This repository is configured for Hugging Face Spaces (Docker SDK):
- README front matter defines Space metadata.
- `.github/workflows/main.yml` syncs `main` branch to HF Space.
- `.github/workflows/space-keepalive.yml` pings the deployed Space every 12 hours.

## Operational Notes

- Data artifacts are currently committed to the repository (`data/*.pkl`, `.faiss`).
- CORS in `app.py` is permissive (`allow_origins=["*"]`) and suitable for dev/demo, not strict production hardening.
- `frontend/index.html` references `assets/images/hero-background.jpg`, but this file is not present in `frontend/assets/images/`.
- `api/embed_transcripts.py` currently treats `transcript_index` as a directory path (`mkdir`) though it is configured as a file path; this affects index regeneration workflows.

## Troubleshooting

- `Error: AI client not configured.`
  - Ensure `GROQ_API_KEY` is set in the shell/container before startup.

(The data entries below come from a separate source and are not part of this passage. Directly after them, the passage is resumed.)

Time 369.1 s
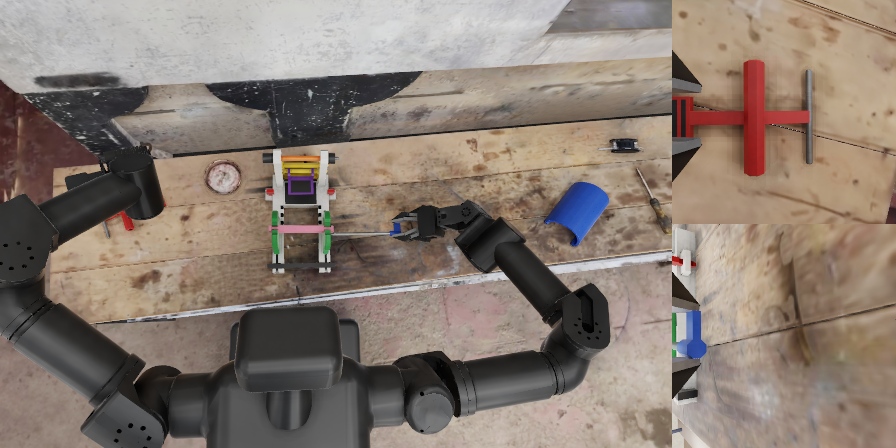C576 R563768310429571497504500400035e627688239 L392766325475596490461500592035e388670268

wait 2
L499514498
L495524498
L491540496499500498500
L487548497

- `No relevant transcripts found` (`404` from `/ask`)
  - Check that `data/transcript_index.faiss`, `data/file_paths.pkl`, and `data/transcripts.pkl` exist and are compatible.

- API starts but UI looks incomplete
  - Verify static assets under `frontend/assets/images/`.

- Subtitle download stage fails
  - Install `yt-dlp` and verify network access and YouTube rate limits.